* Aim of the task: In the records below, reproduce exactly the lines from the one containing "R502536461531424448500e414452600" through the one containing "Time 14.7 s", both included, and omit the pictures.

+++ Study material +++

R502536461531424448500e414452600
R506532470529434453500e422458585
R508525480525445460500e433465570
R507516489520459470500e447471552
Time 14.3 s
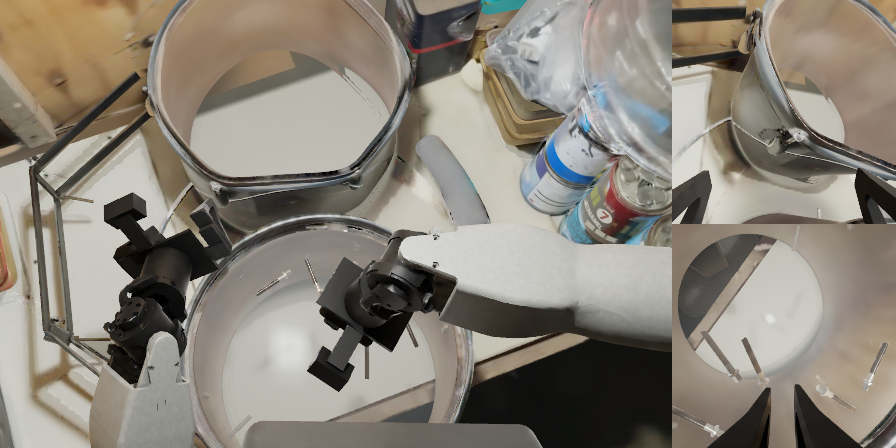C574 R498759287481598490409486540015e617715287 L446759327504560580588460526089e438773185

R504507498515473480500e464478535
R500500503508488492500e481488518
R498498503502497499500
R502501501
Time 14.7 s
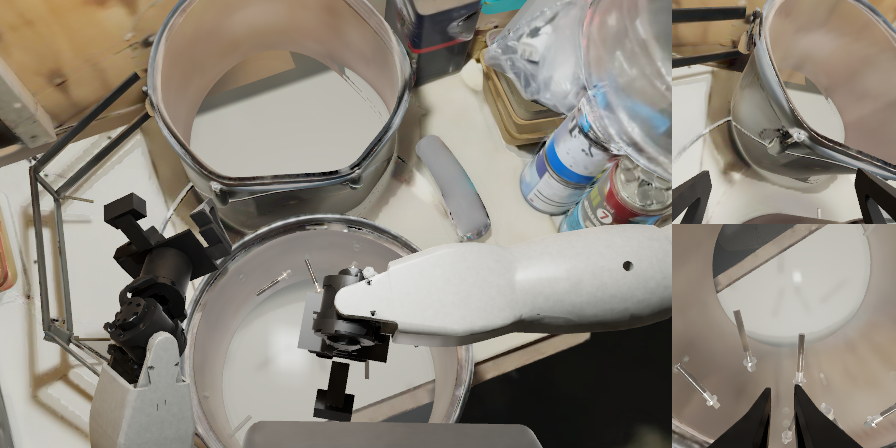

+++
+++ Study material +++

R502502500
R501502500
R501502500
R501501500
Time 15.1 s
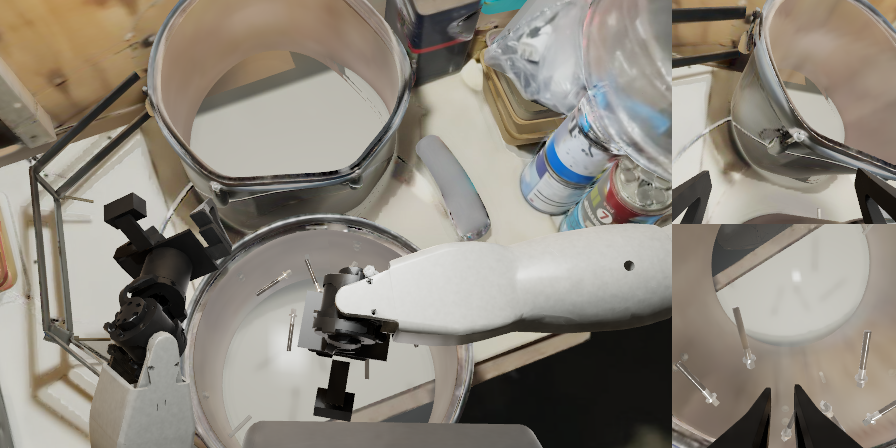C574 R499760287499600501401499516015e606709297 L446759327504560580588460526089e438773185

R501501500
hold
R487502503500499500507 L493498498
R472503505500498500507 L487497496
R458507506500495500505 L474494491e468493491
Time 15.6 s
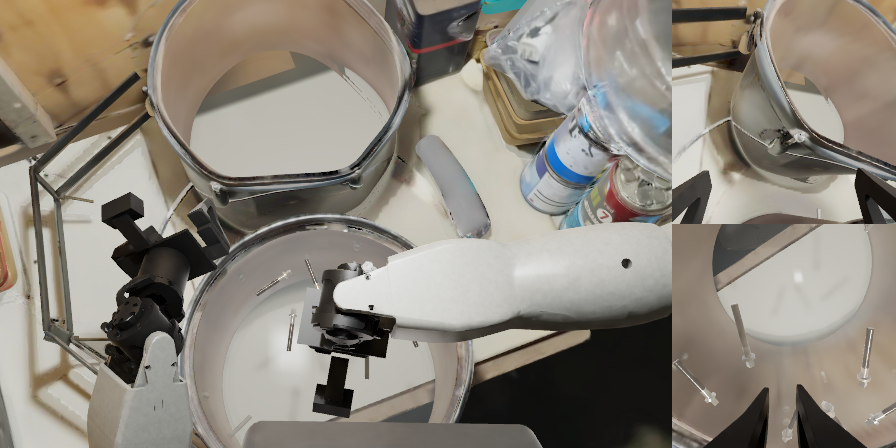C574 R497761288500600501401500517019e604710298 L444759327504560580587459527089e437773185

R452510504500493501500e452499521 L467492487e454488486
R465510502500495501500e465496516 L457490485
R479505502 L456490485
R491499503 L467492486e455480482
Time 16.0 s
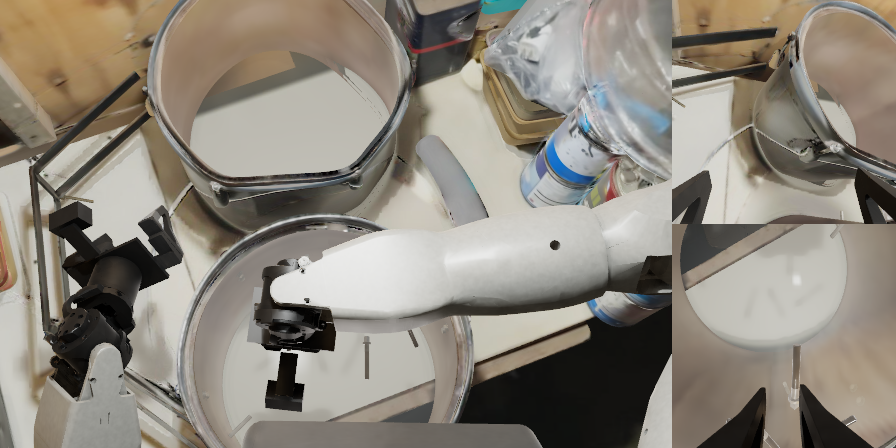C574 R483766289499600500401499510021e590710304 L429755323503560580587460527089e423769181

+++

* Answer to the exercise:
R502536461531424448500e414452600
R506532470529434453500e422458585
R508525480525445460500e433465570
R507516489520459470500e447471552
Time 14.3 s
C574 R498759287481598490409486540015e617715287 L446759327504560580588460526089e438773185

R504507498515473480500e464478535
R500500503508488492500e481488518
R498498503502497499500
R502501501
Time 14.7 s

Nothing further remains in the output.